The collection is rounded off with Visualiser, which is a more concept piece than mini-game. You cycle through various scenarios and accompanying music - a cityscape, a canvas, a pond - and tapping produces different effects, creating ripples in the pond, exploding fireworks over the city nightscape or daubing the canvasses with ink or paint. The game gives you hints as to which patterns will attract enormous fish or other special effects if you can read kanji, but Visualiser is there to show how accurately the tapping works rather than to attract hours of your attention.

'Let's Tap' Screenshot 3

Visualiser is pretty but shallow - hardly representative of the collection.

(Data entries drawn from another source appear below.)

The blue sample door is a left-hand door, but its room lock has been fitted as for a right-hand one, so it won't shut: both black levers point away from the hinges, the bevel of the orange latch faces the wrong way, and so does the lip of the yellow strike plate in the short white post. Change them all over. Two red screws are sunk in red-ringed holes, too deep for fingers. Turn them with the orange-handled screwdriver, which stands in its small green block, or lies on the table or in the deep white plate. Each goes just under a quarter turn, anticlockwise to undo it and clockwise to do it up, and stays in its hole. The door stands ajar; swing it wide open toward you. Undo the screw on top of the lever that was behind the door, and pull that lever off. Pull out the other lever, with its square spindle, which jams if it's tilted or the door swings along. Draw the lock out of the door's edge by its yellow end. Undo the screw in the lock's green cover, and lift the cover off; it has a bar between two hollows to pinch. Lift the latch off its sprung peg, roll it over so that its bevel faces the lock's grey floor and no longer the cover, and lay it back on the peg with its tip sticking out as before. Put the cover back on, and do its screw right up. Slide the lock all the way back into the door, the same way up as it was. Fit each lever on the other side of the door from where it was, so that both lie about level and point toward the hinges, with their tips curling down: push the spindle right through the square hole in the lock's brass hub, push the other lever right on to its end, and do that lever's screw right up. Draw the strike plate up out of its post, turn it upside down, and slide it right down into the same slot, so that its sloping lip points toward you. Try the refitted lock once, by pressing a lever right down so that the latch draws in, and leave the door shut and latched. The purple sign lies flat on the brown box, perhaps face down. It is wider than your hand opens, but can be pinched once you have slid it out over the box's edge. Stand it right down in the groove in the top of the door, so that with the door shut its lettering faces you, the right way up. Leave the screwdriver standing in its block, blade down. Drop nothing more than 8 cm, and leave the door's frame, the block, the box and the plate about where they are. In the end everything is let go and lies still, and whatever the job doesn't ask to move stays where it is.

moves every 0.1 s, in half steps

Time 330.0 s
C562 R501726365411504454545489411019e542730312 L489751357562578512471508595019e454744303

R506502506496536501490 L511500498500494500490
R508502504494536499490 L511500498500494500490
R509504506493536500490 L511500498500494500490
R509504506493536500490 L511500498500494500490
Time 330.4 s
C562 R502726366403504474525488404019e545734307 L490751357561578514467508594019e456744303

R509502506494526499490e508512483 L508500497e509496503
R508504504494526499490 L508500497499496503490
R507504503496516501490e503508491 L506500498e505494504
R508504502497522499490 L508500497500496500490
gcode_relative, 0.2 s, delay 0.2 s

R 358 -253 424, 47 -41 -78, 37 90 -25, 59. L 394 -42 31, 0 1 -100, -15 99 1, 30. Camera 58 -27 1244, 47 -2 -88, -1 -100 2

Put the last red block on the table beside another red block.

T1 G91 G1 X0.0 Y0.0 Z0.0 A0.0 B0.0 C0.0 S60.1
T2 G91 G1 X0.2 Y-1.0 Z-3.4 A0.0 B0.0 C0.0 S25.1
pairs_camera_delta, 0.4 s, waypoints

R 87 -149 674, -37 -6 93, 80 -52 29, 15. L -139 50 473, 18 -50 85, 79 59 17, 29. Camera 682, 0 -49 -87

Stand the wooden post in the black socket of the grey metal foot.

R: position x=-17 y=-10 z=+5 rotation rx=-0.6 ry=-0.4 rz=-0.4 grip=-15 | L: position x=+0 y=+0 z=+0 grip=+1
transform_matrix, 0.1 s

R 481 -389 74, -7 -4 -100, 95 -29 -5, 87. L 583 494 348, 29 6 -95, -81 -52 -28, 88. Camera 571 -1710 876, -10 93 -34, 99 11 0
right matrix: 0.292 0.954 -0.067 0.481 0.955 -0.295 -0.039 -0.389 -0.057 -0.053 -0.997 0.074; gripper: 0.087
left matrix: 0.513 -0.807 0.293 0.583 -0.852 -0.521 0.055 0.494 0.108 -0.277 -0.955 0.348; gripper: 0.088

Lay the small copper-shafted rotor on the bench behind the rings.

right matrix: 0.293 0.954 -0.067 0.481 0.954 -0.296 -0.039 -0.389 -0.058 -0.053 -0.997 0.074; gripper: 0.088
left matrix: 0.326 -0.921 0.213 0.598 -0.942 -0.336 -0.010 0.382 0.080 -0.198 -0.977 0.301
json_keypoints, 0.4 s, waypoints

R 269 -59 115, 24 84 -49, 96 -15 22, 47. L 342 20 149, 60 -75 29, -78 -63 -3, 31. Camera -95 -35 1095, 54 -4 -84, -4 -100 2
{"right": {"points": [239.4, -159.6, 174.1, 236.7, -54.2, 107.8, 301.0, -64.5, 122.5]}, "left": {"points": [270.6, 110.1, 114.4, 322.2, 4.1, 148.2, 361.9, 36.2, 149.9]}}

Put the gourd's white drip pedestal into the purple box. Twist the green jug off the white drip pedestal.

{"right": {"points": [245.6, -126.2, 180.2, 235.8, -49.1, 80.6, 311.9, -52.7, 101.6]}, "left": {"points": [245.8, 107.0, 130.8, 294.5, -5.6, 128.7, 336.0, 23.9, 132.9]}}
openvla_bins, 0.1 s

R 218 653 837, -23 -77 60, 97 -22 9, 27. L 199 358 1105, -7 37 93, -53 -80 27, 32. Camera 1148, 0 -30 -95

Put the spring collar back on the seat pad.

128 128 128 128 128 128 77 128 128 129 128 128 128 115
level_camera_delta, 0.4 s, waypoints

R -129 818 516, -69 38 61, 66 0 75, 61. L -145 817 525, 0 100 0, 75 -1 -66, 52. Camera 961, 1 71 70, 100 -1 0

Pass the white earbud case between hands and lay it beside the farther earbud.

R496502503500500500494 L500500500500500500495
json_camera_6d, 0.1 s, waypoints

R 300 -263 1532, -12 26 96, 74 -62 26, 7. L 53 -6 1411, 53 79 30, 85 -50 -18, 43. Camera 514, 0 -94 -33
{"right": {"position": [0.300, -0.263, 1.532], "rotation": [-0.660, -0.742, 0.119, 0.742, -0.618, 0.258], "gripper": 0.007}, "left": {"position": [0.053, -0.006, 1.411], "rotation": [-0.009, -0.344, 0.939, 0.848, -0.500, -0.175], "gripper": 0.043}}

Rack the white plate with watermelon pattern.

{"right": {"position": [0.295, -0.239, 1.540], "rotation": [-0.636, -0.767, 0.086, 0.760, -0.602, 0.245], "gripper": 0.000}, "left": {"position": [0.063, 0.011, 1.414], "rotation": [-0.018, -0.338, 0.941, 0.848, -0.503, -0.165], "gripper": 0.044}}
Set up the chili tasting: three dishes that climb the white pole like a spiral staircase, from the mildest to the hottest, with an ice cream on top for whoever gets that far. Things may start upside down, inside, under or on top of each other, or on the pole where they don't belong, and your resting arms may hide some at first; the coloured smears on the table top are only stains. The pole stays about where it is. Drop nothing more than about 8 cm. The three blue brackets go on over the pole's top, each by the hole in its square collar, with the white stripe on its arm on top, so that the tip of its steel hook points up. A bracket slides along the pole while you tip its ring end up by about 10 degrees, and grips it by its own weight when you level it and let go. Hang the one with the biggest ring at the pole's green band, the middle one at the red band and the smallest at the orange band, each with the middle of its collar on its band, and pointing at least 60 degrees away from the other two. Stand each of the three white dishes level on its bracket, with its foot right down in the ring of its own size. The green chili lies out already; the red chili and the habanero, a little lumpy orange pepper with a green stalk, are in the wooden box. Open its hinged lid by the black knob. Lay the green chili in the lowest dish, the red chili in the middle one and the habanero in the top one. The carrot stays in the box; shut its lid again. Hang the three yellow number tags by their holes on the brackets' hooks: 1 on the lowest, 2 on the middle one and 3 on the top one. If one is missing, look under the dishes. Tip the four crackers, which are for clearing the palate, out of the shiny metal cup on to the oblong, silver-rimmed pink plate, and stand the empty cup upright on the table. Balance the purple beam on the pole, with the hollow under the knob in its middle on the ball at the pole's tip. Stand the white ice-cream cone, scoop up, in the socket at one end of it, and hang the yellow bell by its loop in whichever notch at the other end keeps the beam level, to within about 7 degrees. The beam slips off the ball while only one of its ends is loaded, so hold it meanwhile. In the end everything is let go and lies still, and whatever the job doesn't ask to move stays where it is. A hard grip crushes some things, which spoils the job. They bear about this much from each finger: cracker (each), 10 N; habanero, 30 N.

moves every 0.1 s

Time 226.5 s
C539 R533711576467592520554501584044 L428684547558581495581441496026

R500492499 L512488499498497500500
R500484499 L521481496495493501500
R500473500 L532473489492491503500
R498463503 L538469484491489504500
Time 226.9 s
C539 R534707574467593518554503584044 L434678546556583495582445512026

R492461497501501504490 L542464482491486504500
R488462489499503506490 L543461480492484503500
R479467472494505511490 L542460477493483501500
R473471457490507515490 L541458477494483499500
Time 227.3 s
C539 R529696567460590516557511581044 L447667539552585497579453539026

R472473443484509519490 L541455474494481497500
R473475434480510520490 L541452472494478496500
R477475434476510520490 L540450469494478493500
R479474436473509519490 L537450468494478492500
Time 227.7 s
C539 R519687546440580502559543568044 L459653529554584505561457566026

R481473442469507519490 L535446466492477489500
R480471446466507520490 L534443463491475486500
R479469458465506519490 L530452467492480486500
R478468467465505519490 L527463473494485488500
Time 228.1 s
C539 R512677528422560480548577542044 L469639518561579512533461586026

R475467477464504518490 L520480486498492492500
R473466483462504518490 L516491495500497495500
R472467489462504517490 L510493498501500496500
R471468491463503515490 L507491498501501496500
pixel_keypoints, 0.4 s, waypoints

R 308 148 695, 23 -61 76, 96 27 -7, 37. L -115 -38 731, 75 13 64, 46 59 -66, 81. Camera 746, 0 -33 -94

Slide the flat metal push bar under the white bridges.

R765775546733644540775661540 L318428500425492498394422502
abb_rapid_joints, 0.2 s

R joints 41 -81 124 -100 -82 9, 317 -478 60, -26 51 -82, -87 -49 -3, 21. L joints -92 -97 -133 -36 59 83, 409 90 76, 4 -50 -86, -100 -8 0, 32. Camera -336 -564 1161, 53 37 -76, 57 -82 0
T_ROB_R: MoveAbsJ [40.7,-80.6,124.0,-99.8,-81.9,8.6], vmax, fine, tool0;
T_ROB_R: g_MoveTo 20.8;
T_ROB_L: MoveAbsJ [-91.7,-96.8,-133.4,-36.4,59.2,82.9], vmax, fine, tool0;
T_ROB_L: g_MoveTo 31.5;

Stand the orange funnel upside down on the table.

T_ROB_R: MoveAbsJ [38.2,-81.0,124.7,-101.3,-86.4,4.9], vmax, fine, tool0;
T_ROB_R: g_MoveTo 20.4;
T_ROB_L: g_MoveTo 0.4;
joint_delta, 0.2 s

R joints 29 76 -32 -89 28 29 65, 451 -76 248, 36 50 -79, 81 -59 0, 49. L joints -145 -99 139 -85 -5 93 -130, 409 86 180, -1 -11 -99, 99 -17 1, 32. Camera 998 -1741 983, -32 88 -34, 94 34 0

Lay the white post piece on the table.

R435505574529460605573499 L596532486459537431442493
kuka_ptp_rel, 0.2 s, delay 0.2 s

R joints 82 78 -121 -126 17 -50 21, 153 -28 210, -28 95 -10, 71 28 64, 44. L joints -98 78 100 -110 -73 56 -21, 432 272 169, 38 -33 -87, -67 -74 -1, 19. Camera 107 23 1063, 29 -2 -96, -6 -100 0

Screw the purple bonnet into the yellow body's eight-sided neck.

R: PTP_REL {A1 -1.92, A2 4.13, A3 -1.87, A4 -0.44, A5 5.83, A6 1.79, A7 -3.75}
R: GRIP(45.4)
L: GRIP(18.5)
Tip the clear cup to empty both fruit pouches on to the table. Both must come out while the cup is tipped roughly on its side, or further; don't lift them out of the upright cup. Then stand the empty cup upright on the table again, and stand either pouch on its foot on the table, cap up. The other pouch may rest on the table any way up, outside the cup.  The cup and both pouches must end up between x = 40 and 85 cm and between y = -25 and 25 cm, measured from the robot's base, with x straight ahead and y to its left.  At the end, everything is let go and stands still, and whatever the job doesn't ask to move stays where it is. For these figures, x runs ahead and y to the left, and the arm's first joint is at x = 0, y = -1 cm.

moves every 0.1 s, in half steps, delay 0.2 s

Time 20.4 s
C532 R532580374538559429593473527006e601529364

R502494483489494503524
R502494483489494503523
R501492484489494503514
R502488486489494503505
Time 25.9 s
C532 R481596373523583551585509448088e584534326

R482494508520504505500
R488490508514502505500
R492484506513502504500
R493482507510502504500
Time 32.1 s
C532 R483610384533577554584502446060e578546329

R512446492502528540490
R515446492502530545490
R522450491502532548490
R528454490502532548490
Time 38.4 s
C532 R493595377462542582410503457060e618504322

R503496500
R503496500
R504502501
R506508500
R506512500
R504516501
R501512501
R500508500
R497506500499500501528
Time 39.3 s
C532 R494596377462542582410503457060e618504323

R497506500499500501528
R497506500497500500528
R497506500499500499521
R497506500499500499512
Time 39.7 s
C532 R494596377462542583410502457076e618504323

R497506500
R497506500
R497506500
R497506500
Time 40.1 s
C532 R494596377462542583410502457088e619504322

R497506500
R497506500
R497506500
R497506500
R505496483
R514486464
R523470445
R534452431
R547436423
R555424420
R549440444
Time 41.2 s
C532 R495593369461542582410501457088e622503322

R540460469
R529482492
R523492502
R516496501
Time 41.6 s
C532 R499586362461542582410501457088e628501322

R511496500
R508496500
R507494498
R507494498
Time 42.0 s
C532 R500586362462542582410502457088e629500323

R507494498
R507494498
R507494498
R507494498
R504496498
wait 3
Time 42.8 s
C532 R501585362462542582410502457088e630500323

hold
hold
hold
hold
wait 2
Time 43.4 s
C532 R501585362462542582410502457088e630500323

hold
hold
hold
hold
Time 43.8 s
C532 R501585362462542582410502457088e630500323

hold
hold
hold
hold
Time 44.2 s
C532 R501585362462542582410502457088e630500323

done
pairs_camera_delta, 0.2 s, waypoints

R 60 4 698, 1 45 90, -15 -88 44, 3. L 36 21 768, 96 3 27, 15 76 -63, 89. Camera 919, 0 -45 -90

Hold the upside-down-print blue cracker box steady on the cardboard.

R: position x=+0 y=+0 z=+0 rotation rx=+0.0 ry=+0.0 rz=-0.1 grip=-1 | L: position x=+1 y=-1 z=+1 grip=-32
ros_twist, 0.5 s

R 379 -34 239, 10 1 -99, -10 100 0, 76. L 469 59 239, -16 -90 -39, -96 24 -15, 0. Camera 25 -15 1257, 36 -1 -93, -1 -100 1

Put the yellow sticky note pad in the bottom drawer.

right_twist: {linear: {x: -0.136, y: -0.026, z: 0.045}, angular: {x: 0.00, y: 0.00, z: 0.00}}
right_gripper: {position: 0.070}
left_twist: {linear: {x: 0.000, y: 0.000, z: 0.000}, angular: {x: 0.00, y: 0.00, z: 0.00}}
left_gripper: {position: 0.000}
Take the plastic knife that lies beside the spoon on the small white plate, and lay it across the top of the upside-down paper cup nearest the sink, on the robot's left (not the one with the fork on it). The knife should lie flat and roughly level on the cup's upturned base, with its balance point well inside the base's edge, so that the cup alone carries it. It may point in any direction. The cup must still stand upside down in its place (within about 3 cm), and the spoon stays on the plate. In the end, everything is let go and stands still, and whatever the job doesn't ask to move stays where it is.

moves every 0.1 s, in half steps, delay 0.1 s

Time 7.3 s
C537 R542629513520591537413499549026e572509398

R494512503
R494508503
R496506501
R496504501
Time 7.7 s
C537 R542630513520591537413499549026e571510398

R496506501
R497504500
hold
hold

Obviously, Let's Tap's simplicity means that people who barely understand videogames can play and enjoy it perfectly well. But accessible as it is, the long-term gamer in us still finds Let's Tap compelling because of the minimalism of the design, and the purity of the concept; the games are built around simple, addictive arcade competitiveness. Tap Runner and Bubble Voyager especially have a real retro-SEGA appeal to them, but Let's Tap feels new and innovative - it's a great example of how a new control method can reinvigorate game concepts as old as videogames themselves, and hook a new audience on them. There's something wonderfully heartening about it.

Of Let's Tap's five offerings, one is essential, two more are excellent, and all are inspired examples of minimalist and creative game design. We can only hope that decision to present five perfectly-rounded little slices of action rather than a grab-bag of duds, filler and occasional flashes of brilliance will inspire other developers to do this same. This sits alongside Wii Sports as one of the few worthwhile and interesting mini-game compilations in existence, and as a multiplayer classic for the platform. Can we have it in Europe please, SEGA?

8 / 10

To which SEGA's answer is "Yes, we can!" For the moment though, Let's Tap is available exclusively for Wii in Japan, ahead of its western release this summer.